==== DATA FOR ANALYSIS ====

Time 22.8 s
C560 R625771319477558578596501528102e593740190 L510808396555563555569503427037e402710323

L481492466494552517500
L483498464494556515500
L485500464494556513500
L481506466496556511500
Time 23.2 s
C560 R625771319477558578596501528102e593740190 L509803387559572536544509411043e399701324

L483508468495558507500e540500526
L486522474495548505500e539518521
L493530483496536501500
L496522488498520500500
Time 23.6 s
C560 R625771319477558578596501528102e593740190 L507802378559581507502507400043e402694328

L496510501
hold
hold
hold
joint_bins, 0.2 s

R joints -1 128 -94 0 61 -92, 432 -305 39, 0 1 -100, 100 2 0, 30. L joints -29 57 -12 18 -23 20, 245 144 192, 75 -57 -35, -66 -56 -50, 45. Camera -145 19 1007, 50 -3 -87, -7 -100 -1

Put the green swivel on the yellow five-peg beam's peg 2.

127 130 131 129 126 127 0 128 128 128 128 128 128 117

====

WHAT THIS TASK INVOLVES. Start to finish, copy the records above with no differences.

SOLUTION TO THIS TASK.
Time 22.8 s
C560 R625771319477558578596501528102e593740190 L510808396555563555569503427037e402710323

L481492466494552517500
L483498464494556515500
L485500464494556513500
L481506466496556511500
Time 23.2 s
C560 R625771319477558578596501528102e593740190 L509803387559572536544509411043e399701324

L483508468495558507500e540500526
L486522474495548505500e539518521
L493530483496536501500
L496522488498520500500
Time 23.6 s
C560 R625771319477558578596501528102e593740190 L507802378559581507502507400043e402694328

L496510501
hold
hold
hold
joint_bins, 0.2 s

R joints -1 128 -94 0 61 -92, 432 -305 39, 0 1 -100, 100 2 0, 30. L joints -29 57 -12 18 -23 20, 245 144 192, 75 -57 -35, -66 -56 -50, 45. Camera -145 19 1007, 50 -3 -87, -7 -100 -1

Put the green swivel on the yellow five-peg beam's peg 2.

127 130 131 129 126 127 0 128 128 128 128 128 128 117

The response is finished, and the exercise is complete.